STORY: Wall Street’s main indexes closed lower on Tuesday, as chip stocks tumbled and the energy sector slid along with oil prices.
The Dow and S&P 500 each shed three-quarters of a percent, and the Nasdaq dropped one percent.
The energy index finished down 3% for its biggest one-day percentage decline since early October 2023 as crude prices fell on weaker demand expectations.
Still, Cole Smead, chief executive officer and portfolio manager at Smead Capital Management, sees the sector as a stronghold.
“If you look at CapEx as a percentage of operating cash flow, the history of the energy businesses is they always drill too much. It was kind of the old ‘drill baby drill,’ for lack of a better term. And what they’ve transformed into is now they’re investing vehicles. They are companies that produce high levels of free cash flow. They don’t drill like they did in the past. And when you track drilling, drilling was what they call CapEx. So when you track CapEx as a percentage of operating cash flow, you’ll find it’s gone to very low levels.
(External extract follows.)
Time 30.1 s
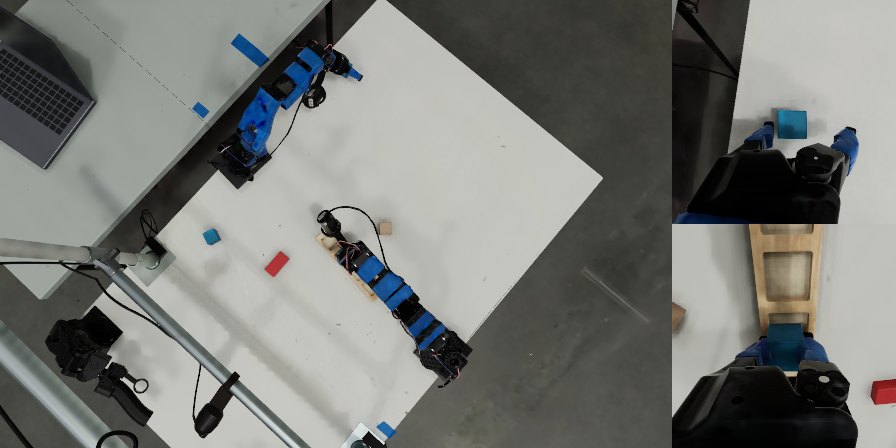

And what that’s done is it unleashes the free cash flow.”
In other movers, chip-equipment-maker ASML Holdings’ U.S.-listed shares tumbled 16% after reporting downbeat expectations for 2025 sales. That helped drag down the Philadelphia semiconductor index 5.3% for its biggest one-day drop since early September.
And fresh from a record-high close on Monday, shares of Nvidia fell more than 4.5% after a media report said the Biden administration is considering capping AI chip exports by U.S. companies.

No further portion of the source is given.